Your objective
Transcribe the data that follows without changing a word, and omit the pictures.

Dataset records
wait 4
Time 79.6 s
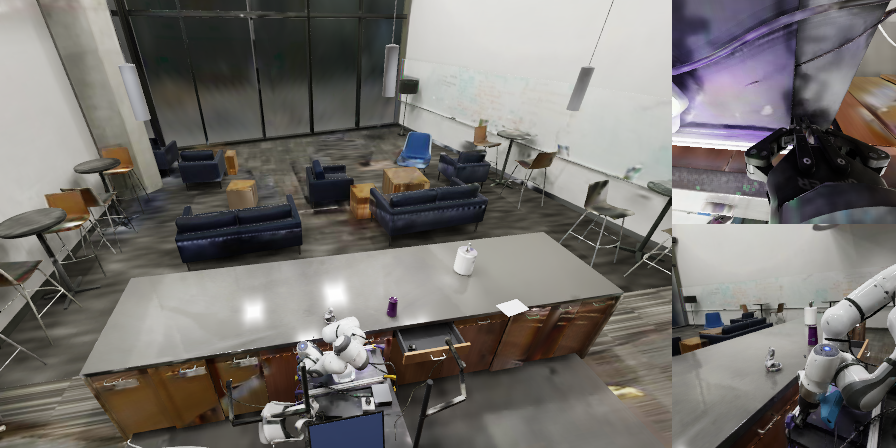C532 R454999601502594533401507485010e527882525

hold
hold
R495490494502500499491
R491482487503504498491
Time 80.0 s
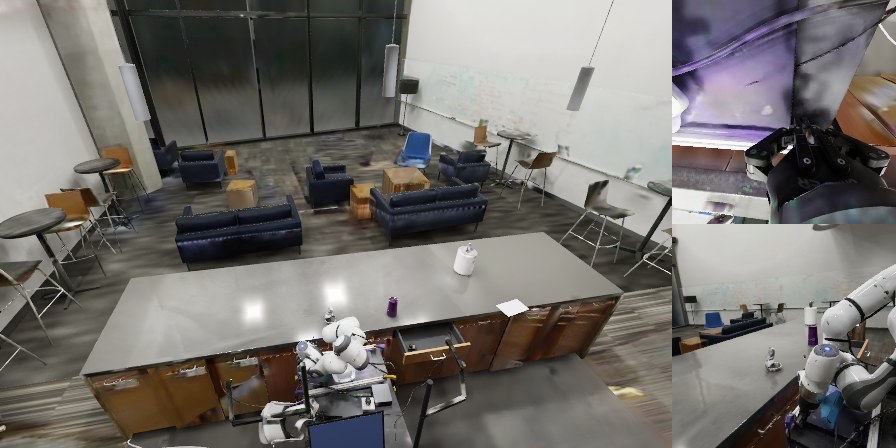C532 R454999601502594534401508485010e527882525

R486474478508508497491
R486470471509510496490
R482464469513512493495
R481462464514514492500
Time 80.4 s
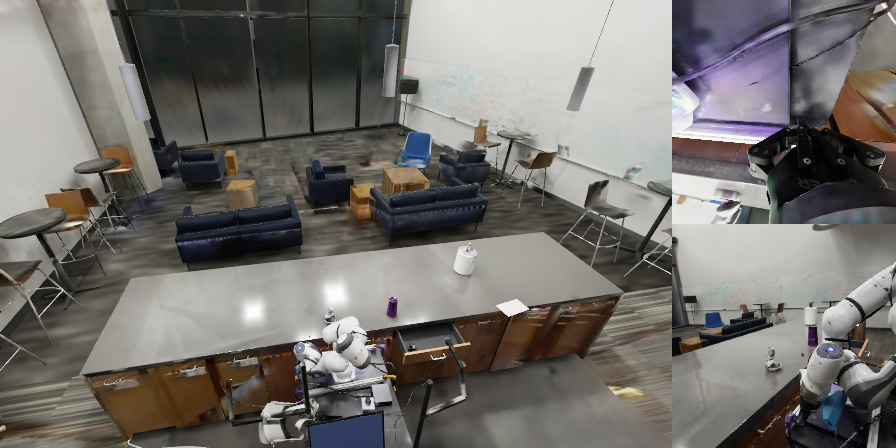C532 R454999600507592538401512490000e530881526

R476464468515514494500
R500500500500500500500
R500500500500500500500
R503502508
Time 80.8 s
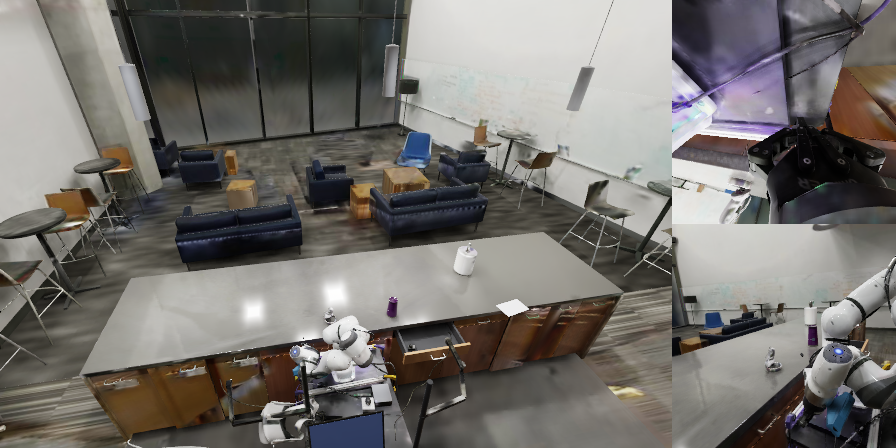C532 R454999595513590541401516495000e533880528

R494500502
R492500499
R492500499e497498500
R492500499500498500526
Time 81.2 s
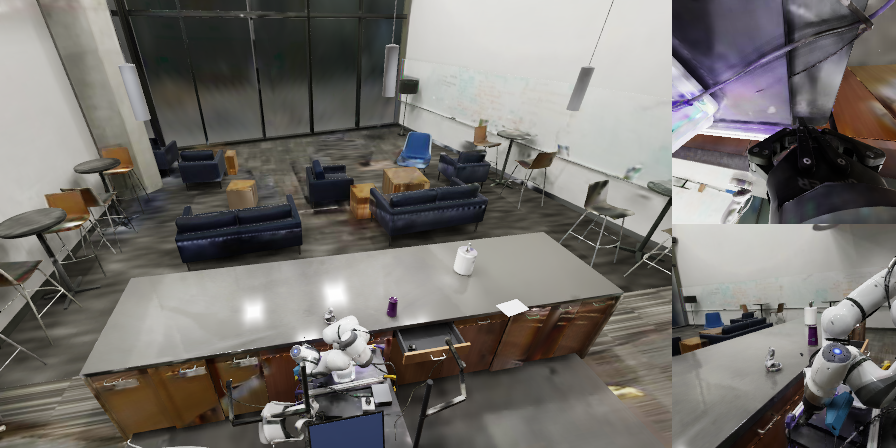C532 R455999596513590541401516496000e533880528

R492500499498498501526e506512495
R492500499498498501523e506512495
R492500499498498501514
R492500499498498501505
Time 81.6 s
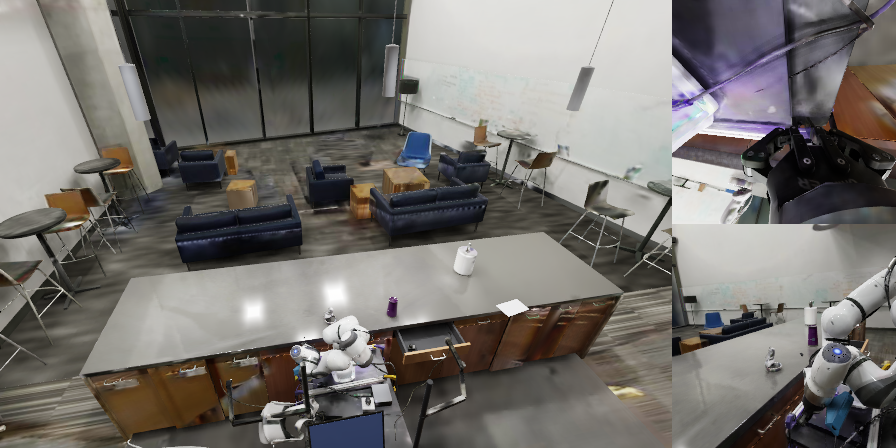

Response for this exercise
wait 4
Time 79.6 s
C532 R454999601502594533401507485010e527882525

hold
hold
R495490494502500499491
R491482487503504498491
Time 80.0 s
C532 R454999601502594534401508485010e527882525

R486474478508508497491
R486470471509510496490
R482464469513512493495
R481462464514514492500
Time 80.4 s
C532 R454999600507592538401512490000e530881526

R476464468515514494500
R500500500500500500500
R500500500500500500500
R503502508
Time 80.8 s
C532 R454999595513590541401516495000e533880528

R494500502
R492500499
R492500499e497498500
R492500499500498500526
Time 81.2 s
C532 R455999596513590541401516496000e533880528

R492500499498498501526e506512495
R492500499498498501523e506512495
R492500499498498501514
R492500499498498501505
Time 81.6 s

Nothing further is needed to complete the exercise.